Corriere 17.12.18
Marc Schneier, da Manhattan a Dubai
Il rabbino dei divi e la sua tela (segreta) con i Paesi del Golfo per conto di Israele
di Davide Frattini
Tel
Aviv Per festeggiare i cinquant’anni la quarta moglie gli ha regalato
un leone. O almeno il privilegio di dare al re della foresta il suo nome
— rabbino Marc — in cambio di una generosa donazione allo Zoo biblico
di Gerusalemme per carne cruda a volontà. Da allora Marc Schneier si è
sposato altre due volte e ha attraversato qualche controversia tirando
dritto come alla parata musulmana dell’anno scorso a New York o quando
ha deciso di cooperare con un’organizzazione islamica americana
considerata vicina ad Hamas.
Schneier è cresciuto in una delle
famiglie ebraiche più conosciute di Manhattan, fino a diventare uno dei
50 rabbini più influenti d’America secondo la rivista Newsweek e quello
che i giornali chiamano «il rabbino dei divi». Scende dal pulpito per
parlare con tutti: è consigliere spirituale di Russell Simmons — tra i
padri dell’hip hop, cristiano, vegano e attivista contro l’islamofobia —
e pure di Steven Spielberg, il regista di origine ebraica. Attraverso
la sua Foundation for Ethnic Understanding, ha intessuto relazioni con
le monarchie del Golfo da almeno dodici anni, molto prima che i timori
comuni per l’espansionismo iraniano avvicinassero gli emiri del petrolio
a Israele.
Da Tel Aviv passa spesso perché – dice – «da qui è più
comodo volare in Giordania e da lì verso i sei Paesi arabi», dove è
stato in visita anche tre settimane fa. I suoi viaggi creano quello
spazio comune tra Israele e i regni sunniti che il premier Benjamin
Netanyahu considera il futuro della regione. Ci crede anche il rabbino
Schneier e si azzarda a pronosticare che l’anno prossimo «almeno una
nazione del Golfo, forse due, avvierà le relazioni diplomatiche con
questo Paese. C’è una corsa a essere il primo Stato a metterci la firma.

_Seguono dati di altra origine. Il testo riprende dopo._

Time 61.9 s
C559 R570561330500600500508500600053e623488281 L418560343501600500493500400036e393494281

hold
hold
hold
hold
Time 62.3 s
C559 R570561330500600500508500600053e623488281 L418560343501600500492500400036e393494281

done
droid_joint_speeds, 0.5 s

Questa volta senza incatenare il gesto a un accordo con i palestinesi: è
sufficiente veder ripartire il dialogo». Scommette sul Bahrain.
Nell’affanno
geopolitico di mantenere l’Arabia Saudita al suo fianco — anche se per
ora attraverso canali segreti — Netanyahu ha definito «orrenda»

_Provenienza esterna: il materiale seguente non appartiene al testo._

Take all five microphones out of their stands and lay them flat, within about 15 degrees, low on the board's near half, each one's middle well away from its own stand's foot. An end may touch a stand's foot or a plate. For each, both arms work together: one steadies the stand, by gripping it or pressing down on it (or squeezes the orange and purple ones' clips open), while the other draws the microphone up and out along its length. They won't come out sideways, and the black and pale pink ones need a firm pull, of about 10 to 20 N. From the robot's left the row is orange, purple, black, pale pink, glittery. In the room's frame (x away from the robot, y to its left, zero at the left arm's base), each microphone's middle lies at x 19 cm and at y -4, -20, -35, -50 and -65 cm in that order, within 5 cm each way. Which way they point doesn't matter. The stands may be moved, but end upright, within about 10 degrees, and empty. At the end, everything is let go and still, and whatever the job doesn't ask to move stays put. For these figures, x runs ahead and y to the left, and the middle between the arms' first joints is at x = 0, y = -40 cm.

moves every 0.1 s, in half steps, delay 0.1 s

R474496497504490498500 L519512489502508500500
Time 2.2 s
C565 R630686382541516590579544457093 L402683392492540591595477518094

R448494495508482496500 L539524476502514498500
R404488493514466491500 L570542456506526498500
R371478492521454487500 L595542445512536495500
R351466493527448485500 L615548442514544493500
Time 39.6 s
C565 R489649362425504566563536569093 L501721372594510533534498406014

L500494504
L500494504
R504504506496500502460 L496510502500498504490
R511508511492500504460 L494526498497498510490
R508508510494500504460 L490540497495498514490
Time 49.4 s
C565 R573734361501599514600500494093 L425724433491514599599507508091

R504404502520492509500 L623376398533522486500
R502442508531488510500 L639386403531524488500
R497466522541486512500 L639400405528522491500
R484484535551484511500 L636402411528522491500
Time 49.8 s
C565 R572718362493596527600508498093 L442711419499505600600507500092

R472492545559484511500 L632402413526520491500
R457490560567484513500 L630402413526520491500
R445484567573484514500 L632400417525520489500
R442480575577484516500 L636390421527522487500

l’uccisione del giornalista e oppositore Jamal Khashoggi per poi
aggiungere: «Ma la stabilità a Riad è fondamentale per la stabilità del
mondo». Un sostegno a Mohammed bin Salman che Daniel Shapiro, ex
ambasciatore americano in Israele, giudica «un errore strategico».
Schneier non entra nei labirinti di governo, spiega le motivazioni
ascoltate nei palazzi del Golfo a costruire un’alleanza che sembrava
impossibile. «La prima ragione è economica: agli emiri interessano le
tecnologie israeliane. Secondo punto: far fronte comune contro gli
ayatollah sciiti, considerati una minaccia esistenziale. Terzo: creare
un legame ancora più stretto con Donald Trump. Così arriviamo al 4°
elemento: una volontà di colmare la frattura tra le religioni».
Soprattutto
verso l’ebraismo. «In Qatar mi hanno chiesto consigli su come
accogliere i numerosi visitatori ebrei attesi per il Mondiale di calcio
nel 2022». La nuova diplomazia del Medio Oriente entra anche nelle
cucine degli alberghi a Doha dove gli chef stanno imparando a cucinare
kosher, rispettando le regole dettate dai rabbini.